我心道,你倒是熟的!可那央无伤莫非也和那韩成熟识?可仔细想想,似乎也并非没有这个可能,也就不再去追问。
“昨夜可还有兄弟跑去翻墙?”今日还有一事让我劳心,非是那韩成久久不来交接,而是我亲训营内近日生出了事端。
“回大人的话,昨晚倒是又有两人想翻墙而出,被府外的军士用箭射了回来。”
我“啪”的一拍桌案,对着那老赵怒道:“这韩成想做什么?拘禁我等么!老赵,你今番在去其军营一趟,就说他若再不前来,莫要怪我不客气,他留在府外的兵马,在我眼中便如同蝼蚁,若是一不小心碾死了,我亲训营可没心思再给哪个收尸!”
那老赵犹豫一下,没有多言,施礼后便转身而去。我却是端起茶盏,动开了心思。
总觉着近日这事情有些不大对头,这城中莫名奇妙的多了不少百姓,其中不乏妙龄女子。可这些百姓又着实不像是百姓,一个个变着法的想混入府内。若换在平日,只怕当下便被守护的军士砍了,可这连着几日,那些军士只是阻拦劝退,倒是客气的紧。
这府中的少年们亦有不少似是得了什么消息,为了出去转转,就差开始拼命。我初始以为这帮快被柳敬宗收拾成傻子的少年们忽然开了心窍,耐不住寂寞想出去寻个美人看看。可看够了总该回来,哪晓得竟是一去不返。
论说这些个军爷们将这座府第守的如水桶一般,若无牌子,笃定跑不出去。可怎地便真就让七八个少年于夜间没了踪影。我倒是有让那流离趁着夜色出去追查,却又每每被人堵了回来。能阻挡住流离的,只怕必是高人,只是这短短数日,这些个高人是他娘的从哪冒出来的?
三日后,事情变得愈发诡异,那央无伤当日名单中的少年,大半都没了踪影,便是那柳铮、李存善等身带职司之人,也于昨夜消失不见,只留下动也未动的被褥,摆放在自己的房中。
此种状况,让剩下的少年乱了方寸,那谢耕更是带了几个相熟的少年,寻上门来。我此时直觉得自己是个傻子、瞎子,更没有什么说辞用来安抚,只得硬起头皮,让那谢耕盯紧府内,自己则带着黎骅,老赵,和那被我连训了几日的央无伤于午时后,前往韩成的大营,想去问个究竟。

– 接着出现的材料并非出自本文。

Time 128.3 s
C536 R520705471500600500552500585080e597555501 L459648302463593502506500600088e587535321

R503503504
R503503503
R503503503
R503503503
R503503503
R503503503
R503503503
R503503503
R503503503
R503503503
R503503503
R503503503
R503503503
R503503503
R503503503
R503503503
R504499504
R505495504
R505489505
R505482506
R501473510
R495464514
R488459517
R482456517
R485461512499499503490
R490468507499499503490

央无伤近日话变得极少,就似是换了个人,也不知是不是知道或是想到了什么?听闻我要到韩成那里,却是回房先取了个包袱背在了身上,这才跟到了我身后。
我心中一寒,隐隐觉得自己的一些猜测可能会落到实处,但实在是懒得去过问。既是人各有志,又岂是我想留便能留得!
我要出府,那府外的军士自是不敢阻拦,待上了马,不过半个时辰,便远远看到了韩成设在城内的军帐。我对这韩成在城内设帐一直不解,也不知其是不是为了和众军士们呆在一处而刻意所为,还是受了其老爷子的影响。